Xayn's strong investor base enabled it to develop solutions for industrial partners such as Daimler and Porsche, and at the same time devote a year to refining the search engine. The strategy worked: "After just one month we already have around 15,000 active users and a relatively strong daily growth," says the proud CEO. "So among the small search engines, we have become a relatively big player right from the start." For the first quarter, the company aims to gain 100,000 users, primarily from the European market. A browser version is expected to be added to the app version in the first half of 2021. In addition, the search feature will be boosted with other sources such as a product search function. “In addition, we want to provide a search engine for companies because they have problems obtaining relevant results,” says Lundbæk. Civil servants spend no less than 37 per cent of their time searching the Internet, according to an internal study conducted in a major German city. This is an area where the AI ​​can help authorities become more efficient. Testing of premium features for end customers is also planned: "The fact that the AI ​​operates on the device makes it easy to add sources," says the CEO. "So you can also search in the cloud, for example."

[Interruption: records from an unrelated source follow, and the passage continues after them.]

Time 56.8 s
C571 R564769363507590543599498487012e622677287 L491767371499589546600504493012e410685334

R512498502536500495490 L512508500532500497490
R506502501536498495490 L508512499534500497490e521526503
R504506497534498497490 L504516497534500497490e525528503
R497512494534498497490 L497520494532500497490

From federated learning to federated analytics

According to the Berlin entrepreneur, 80 per cent of Xayn's activities are focused on the search engine. In addition, the infrastructure is continuously updated: "The question of how users use our product is very important," he explains, "Every other company uses Google Analytics or other trackers. The problem is that you can see everything that the user does - except for the search queries. The disadvantage of this is that the product cannot be optimised for our scenarios. We are unable to see whether there are problems or how it is being used." As a result, the team is developing data protection-compliant local analysis approaches. "We are expanding federated learning to include federated analytics," adds Lundbæk. "That may also prove be interesting for others."

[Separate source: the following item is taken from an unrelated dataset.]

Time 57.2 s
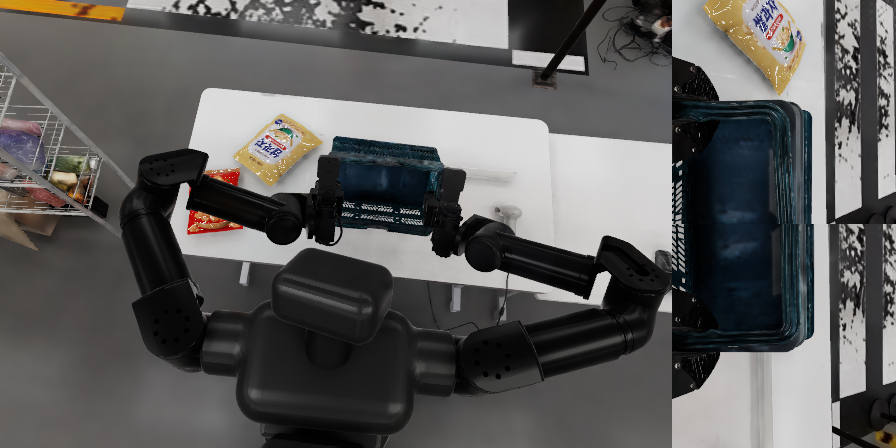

The Xayn team plans not only to expand its search engine with technological innovations. “We want to show that something like this can be implemented,” says Lundbæk. The company's decision to launch a search engine was based to the expertise of the founders. They also took into account the fact that internet search is one of the largest markets: after all, "30 per cent of internet traffic goes through search engines," reasons the expert. "But I see other areas that can be improved - not just by us." The open source platform XayNet gives other start-ups and companies the opportunity to build similar products. "The video search on YouTube could offer a privacy-protection alternative," he adds by way of example. "It can also be used for streaming services. They don't need the data for advertising and are app-based so that the AI ​​can easily be trained on the device or in the browser. The existing recommendation AI could be gradually switched to this technology. ”It would be a new kind of issue-free viewing pleasure - without having to worry about our data.